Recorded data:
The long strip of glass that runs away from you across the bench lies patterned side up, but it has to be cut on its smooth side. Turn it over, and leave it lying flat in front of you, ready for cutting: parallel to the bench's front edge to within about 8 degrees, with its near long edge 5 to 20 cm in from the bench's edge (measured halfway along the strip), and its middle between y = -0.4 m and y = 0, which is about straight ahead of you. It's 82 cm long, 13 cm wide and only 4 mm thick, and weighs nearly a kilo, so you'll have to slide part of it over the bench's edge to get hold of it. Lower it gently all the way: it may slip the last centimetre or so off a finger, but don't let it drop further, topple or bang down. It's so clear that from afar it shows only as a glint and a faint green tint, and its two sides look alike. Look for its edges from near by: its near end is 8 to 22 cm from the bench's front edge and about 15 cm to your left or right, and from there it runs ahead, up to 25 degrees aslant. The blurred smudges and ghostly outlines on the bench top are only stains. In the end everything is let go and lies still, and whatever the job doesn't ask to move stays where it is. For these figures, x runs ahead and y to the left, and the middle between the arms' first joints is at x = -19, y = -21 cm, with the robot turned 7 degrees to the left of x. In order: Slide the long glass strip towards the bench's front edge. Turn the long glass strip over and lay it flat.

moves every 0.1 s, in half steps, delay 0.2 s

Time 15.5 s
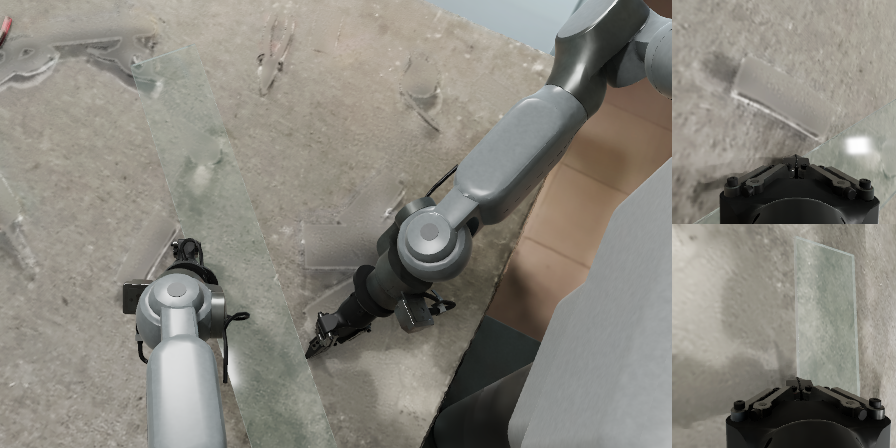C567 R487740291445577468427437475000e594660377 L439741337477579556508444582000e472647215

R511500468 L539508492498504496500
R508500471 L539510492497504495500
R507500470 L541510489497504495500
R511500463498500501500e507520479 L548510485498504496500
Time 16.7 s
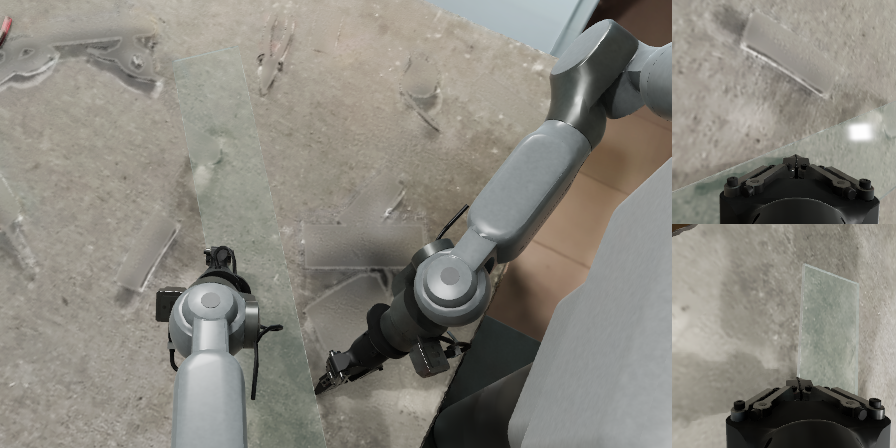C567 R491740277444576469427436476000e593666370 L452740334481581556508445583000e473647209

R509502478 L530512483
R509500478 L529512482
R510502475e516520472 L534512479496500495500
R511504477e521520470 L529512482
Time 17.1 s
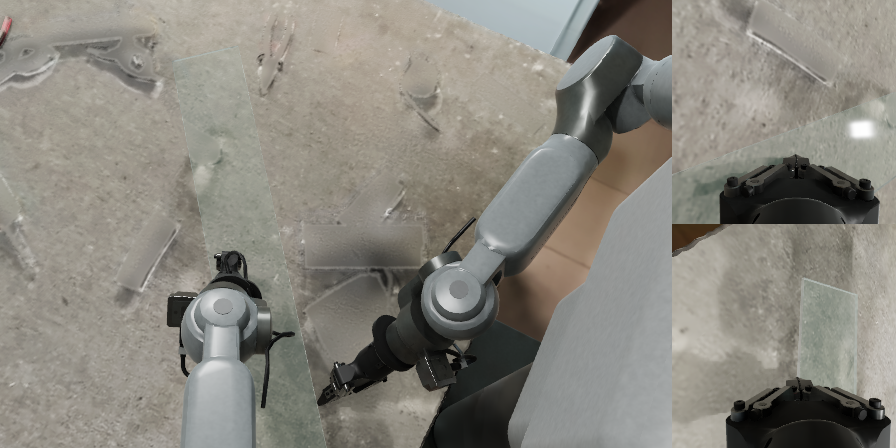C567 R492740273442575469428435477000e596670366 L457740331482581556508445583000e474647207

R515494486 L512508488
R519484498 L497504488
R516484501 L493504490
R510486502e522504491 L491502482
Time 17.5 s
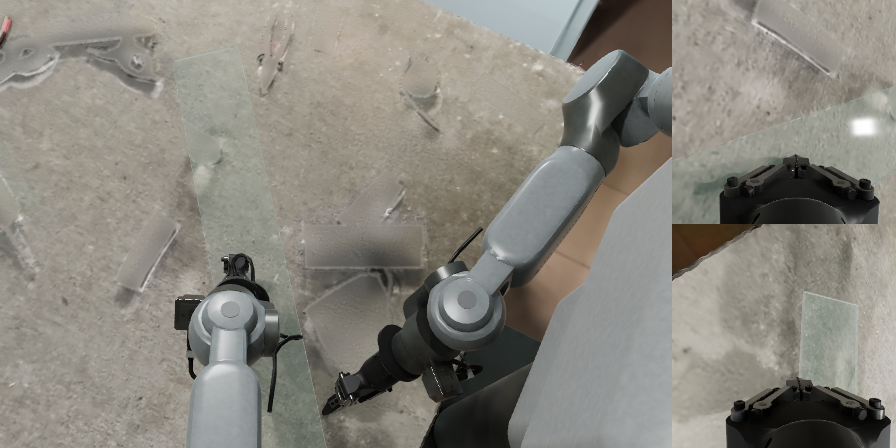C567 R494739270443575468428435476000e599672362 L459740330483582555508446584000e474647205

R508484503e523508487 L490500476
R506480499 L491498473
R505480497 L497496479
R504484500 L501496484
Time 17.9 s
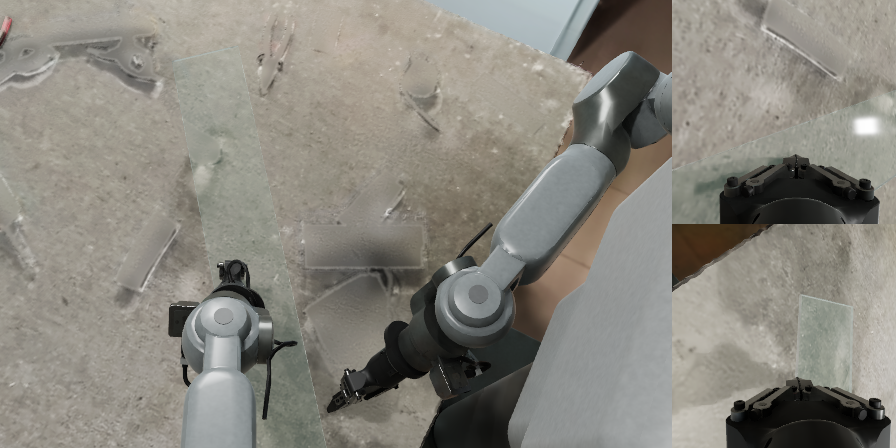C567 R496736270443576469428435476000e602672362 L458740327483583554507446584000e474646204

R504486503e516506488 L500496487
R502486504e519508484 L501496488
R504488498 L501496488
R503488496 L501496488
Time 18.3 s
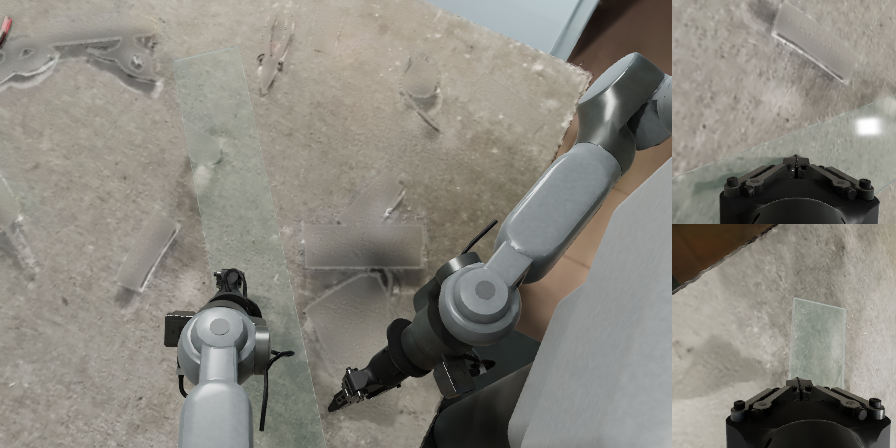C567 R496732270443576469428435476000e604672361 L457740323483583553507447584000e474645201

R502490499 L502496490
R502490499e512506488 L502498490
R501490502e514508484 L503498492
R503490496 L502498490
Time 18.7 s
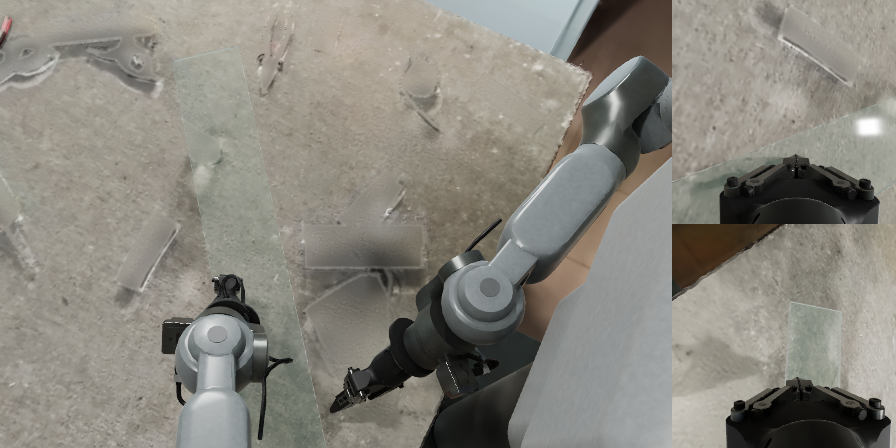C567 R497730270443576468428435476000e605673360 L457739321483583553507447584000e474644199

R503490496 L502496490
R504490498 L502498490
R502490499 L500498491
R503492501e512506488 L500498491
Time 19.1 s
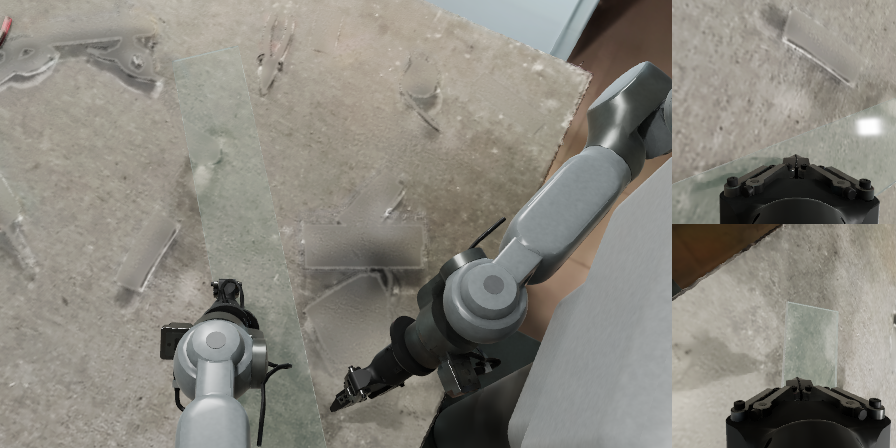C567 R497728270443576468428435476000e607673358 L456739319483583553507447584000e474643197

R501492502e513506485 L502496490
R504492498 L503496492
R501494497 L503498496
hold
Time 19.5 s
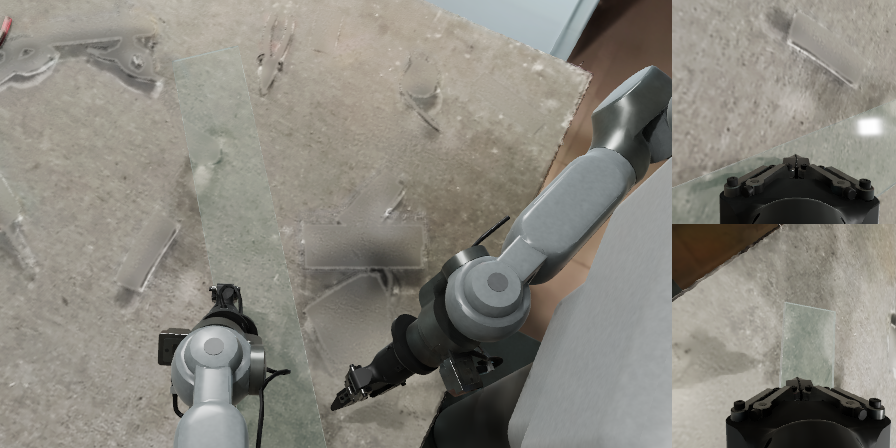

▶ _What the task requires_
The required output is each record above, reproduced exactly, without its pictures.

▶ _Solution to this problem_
The long strip of glass that runs away from you across the bench lies patterned side up, but it has to be cut on its smooth side. Turn it over, and leave it lying flat in front of you, ready for cutting: parallel to the bench's front edge to within about 8 degrees, with its near long edge 5 to 20 cm in from the bench's edge (measured halfway along the strip), and its middle between y = -0.4 m and y = 0, which is about straight ahead of you. It's 82 cm long, 13 cm wide and only 4 mm thick, and weighs nearly a kilo, so you'll have to slide part of it over the bench's edge to get hold of it. Lower it gently all the way: it may slip the last centimetre or so off a finger, but don't let it drop further, topple or bang down. It's so clear that from afar it shows only as a glint and a faint green tint, and its two sides look alike. Look for its edges from near by: its near end is 8 to 22 cm from the bench's front edge and about 15 cm to your left or right, and from there it runs ahead, up to 25 degrees aslant. The blurred smudges and ghostly outlines on the bench top are only stains. In the end everything is let go and lies still, and whatever the job doesn't ask to move stays where it is. For these figures, x runs ahead and y to the left, and the middle between the arms' first joints is at x = -19, y = -21 cm, with the robot turned 7 degrees to the left of x. In order: Slide the long glass strip towards the bench's front edge. Turn the long glass strip over and lay it flat.

moves every 0.1 s, in half steps, delay 0.2 s

Time 15.5 s
C567 R487740291445577468427437475000e594660377 L439741337477579556508444582000e472647215

R511500468 L539508492498504496500
R508500471 L539510492497504495500
R507500470 L541510489497504495500
R511500463498500501500e507520479 L548510485498504496500
Time 16.7 s
C567 R491740277444576469427436476000e593666370 L452740334481581556508445583000e473647209

R509502478 L530512483
R509500478 L529512482
R510502475e516520472 L534512479496500495500
R511504477e521520470 L529512482
Time 17.1 s
C567 R492740273442575469428435477000e596670366 L457740331482581556508445583000e474647207

R515494486 L512508488
R519484498 L497504488
R516484501 L493504490
R510486502e522504491 L491502482
Time 17.5 s
C567 R494739270443575468428435476000e599672362 L459740330483582555508446584000e474647205

R508484503e523508487 L490500476
R506480499 L491498473
R505480497 L497496479
R504484500 L501496484
Time 17.9 s
C567 R496736270443576469428435476000e602672362 L458740327483583554507446584000e474646204

R504486503e516506488 L500496487
R502486504e519508484 L501496488
R504488498 L501496488
R503488496 L501496488
Time 18.3 s
C567 R496732270443576469428435476000e604672361 L457740323483583553507447584000e474645201

R502490499 L502496490
R502490499e512506488 L502498490
R501490502e514508484 L503498492
R503490496 L502498490
Time 18.7 s
C567 R497730270443576468428435476000e605673360 L457739321483583553507447584000e474644199

R503490496 L502496490
R504490498 L502498490
R502490499 L500498491
R503492501e512506488 L500498491
Time 19.1 s
C567 R497728270443576468428435476000e607673358 L456739319483583553507447584000e474643197

R501492502e513506485 L502496490
R504492498 L503496492
R501494497 L503498496
hold
Time 19.5 s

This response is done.